Printed From: Daisy Museum
Category: Daisy Airguns
Forum Name: Questions
Forum Description: To help users communicate about Daisy Aiguns
URL: http://forum.daisymuseum.com/forum_posts.asp?TID=8229
Printed Date: April-05-2020 at 8:28am
Software Version: Web Wiz Forums 11.03 - http://www.webwizforums.com


Topic: What has happen to western airguns at Daisy Corp.?
Posted By: BB1Shooter
Subject: What has happen to western airguns at Daisy Corp.?
Date Posted: May-07-2019 at 3:54pm
It is a shame that Daisy abandoned the line of western airguns (1894 & 179) and never reintroduced them. Esp. in light of the recent resurgence of replica western airguns that use replica shells, like the Umarex Colt Peacemakers, Crosman Remington 1875, Bear River S&W Schofield No. 3, and Umarex Cowboy Lever Action Rifle.    
 
Sad to see a legendary company like Daisy Airguns seem to just sit on the sidelines while others are introducing exciting new products. And reduced to selling Red Ryders for $22.99 at Walmart.
 
While other airgun companies have large displays at all the major gun shows, Daisy Corp. seems to be almost invisible. Other than the occasional Red Ryder poster.
 
Spoke with my local Gamo/Daisy sales rep. recently, when I had an issue with a Gamo airgun. He sort of agreed with me, (off the record of course) about Daisy.  Maybe after too many corp. takeovers, Daisy has lost it's identity?
 



Replies:
Posted By: 31boss
Date Posted: May-08-2019 at 2:07pm
CHINA !


Posted By: BSAGuy
Date Posted: May-08-2019 at 3:41pm

If you have ever disassembled an 1894 or a 179, you will see that the design, operation, number of parts, and difficulty of original assembly are far more complex than the more basic Daisys like the regular lever guns. 

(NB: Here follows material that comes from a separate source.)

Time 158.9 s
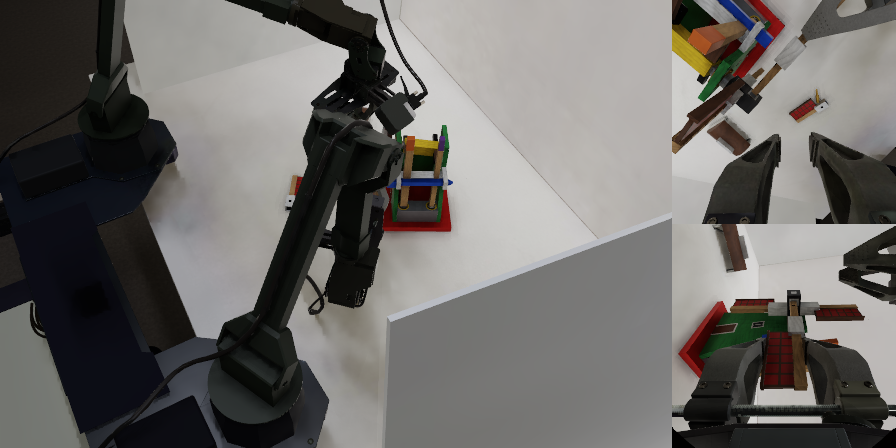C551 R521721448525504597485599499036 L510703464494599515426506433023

In the 1960’s when the 179 and 1894 were introduced, American boys were enthralled with scores of western movies and weekly network TV shows.  Here is a list of the shows taken just from my feeble memory.  Pretty amazing, isn’t it?

The Big Valley, Bonanza, Branded, Death Valley Days, F Troop, Gunsmoke, Have Gun will Travel, Laramie, The Life and Legend of Wyatt Earp, The Lone Ranger, Maverick, Rawhide, The Rebel, The Rifleman, Trackdown, The Virginian, Wagon Train, Wanted Dead or Alive, The Wild, Wild West, Wagon Train.

Children tend to play with the things that the see their parents or other adults using or doing or  that they see in media.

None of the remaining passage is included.